Let’s throw in my brother, dead now five years. He smoked uncountable amounts of cigarettes. But he got colon cancer, not lung cancer, and was successfully treated. He “detoxed” during treatment and never smoked again. But came the fickle finger of fate. He got lung cancer. “Not to worry” he says to me. “It’s localized and they’re removing only part of a lobe of one lung.” Does that pass as good news? He thought so. Not so much me. Operation and rehab done, he hires a trainer and goes climbing up Mt. Kilimanjaro, which almost killed him, but he mostly did it and that was enough for him. Life seemed ok, ok enough for his wife to continue to smoke. He became a gym rat and life looked grand. Until it didn’t. The cancer came back with a vengeance. He went from alive to dead in a matter of weeks.
Pardon the French but it sucks, all this death stuff.

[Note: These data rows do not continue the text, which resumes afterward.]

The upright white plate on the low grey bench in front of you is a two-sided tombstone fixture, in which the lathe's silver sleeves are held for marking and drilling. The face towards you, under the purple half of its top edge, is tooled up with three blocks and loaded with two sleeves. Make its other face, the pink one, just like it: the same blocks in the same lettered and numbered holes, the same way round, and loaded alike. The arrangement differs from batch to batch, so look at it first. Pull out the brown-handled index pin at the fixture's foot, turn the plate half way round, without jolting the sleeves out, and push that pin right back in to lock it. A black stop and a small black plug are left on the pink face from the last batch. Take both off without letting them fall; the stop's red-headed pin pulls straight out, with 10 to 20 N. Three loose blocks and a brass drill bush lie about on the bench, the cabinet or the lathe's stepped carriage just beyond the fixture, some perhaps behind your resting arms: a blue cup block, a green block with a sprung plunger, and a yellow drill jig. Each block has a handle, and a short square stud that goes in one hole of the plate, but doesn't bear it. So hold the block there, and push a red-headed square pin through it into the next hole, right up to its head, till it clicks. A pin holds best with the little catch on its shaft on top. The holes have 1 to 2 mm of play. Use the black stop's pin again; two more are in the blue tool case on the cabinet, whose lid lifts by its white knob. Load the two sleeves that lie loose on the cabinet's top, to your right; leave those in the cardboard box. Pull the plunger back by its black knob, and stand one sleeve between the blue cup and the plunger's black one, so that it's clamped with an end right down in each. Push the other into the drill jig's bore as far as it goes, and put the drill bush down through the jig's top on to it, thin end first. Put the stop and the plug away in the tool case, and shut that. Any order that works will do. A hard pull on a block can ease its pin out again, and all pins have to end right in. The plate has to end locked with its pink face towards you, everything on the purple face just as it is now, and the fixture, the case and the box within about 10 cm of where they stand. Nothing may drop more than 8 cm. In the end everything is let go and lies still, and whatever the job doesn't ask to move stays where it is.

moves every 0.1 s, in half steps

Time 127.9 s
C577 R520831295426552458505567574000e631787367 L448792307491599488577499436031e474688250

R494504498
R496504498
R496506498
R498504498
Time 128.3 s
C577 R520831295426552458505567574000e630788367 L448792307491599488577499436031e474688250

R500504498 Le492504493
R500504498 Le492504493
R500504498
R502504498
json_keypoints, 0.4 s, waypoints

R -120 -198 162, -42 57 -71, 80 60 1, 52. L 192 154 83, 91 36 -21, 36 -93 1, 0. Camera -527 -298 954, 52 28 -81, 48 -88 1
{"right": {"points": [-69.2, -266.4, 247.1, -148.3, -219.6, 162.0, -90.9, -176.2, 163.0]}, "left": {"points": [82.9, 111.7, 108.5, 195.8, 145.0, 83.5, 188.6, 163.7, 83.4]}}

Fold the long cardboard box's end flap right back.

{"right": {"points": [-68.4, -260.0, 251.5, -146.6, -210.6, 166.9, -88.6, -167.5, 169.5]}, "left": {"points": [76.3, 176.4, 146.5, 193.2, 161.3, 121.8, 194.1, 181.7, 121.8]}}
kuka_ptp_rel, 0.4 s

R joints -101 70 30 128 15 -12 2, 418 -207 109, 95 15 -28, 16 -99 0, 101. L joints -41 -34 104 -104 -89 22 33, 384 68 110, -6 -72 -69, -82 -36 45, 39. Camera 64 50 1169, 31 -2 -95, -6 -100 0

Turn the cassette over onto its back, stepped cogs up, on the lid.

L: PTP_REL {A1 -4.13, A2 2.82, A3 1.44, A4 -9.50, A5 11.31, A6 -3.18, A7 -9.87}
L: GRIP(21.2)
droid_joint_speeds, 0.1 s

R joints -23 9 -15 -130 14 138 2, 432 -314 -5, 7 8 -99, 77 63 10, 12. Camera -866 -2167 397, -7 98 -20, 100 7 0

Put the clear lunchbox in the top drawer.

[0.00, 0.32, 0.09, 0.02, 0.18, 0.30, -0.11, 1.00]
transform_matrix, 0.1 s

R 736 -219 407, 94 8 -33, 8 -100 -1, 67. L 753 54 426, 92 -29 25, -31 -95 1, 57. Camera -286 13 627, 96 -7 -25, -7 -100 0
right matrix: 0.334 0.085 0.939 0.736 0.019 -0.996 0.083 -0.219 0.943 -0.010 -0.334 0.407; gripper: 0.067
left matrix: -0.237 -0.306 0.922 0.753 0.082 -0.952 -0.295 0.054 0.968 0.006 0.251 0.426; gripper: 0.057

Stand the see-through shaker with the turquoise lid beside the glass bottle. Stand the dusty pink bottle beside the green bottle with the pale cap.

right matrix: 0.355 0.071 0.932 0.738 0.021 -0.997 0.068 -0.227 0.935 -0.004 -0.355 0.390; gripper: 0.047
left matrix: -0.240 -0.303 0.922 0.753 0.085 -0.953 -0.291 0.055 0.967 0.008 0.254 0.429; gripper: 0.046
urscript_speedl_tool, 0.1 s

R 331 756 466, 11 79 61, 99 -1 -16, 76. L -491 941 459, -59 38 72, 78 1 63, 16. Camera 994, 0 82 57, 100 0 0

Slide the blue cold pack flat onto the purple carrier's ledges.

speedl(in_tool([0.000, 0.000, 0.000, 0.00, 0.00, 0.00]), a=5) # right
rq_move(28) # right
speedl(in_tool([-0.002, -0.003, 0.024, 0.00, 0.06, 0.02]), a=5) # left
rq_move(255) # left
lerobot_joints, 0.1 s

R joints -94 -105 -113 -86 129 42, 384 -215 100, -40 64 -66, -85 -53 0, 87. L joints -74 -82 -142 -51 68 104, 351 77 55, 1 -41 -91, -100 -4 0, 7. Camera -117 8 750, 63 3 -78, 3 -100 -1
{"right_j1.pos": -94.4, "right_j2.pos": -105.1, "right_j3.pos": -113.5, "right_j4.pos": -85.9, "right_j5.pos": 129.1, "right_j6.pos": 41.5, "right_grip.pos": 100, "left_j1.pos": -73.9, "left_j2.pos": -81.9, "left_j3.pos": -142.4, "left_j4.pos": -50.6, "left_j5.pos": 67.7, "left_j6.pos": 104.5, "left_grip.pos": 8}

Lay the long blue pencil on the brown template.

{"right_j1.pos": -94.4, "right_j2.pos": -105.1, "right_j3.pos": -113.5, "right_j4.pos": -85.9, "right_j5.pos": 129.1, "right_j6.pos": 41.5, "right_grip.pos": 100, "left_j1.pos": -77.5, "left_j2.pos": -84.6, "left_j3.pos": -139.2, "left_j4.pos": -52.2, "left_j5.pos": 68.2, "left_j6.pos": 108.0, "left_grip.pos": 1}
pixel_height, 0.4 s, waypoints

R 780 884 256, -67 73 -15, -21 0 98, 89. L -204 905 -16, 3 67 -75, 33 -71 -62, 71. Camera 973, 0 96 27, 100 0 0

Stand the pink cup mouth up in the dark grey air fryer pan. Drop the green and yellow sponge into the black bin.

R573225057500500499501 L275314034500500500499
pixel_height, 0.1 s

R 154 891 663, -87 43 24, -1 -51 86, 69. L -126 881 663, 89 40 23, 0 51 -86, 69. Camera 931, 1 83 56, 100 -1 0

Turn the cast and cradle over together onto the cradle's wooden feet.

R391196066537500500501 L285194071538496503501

“So what’s it all about, Alfie?”
Damned if I know. But courtesy of my wife, I’ve learned that I need to throw off the shackles of the Great Depression that my parents hooked me up with. It isn’t about money, life that is. It’s about what one does with it. It isn’t about spectacular stuff, its about stopping to look around, appreciate the songs of the birds, the colors of the flowers, the scenery on the roads less taken.
It isn’t that we only go round once. It’s that we don’t know when the ride ends. So every time the ride passes the brass ring, snatch at it, my friends, for all you’re worth. Every time you get it, the ride goes on a little longer. And that’s what its all about. Time. And what one does with it, because nothing is worth more than this day.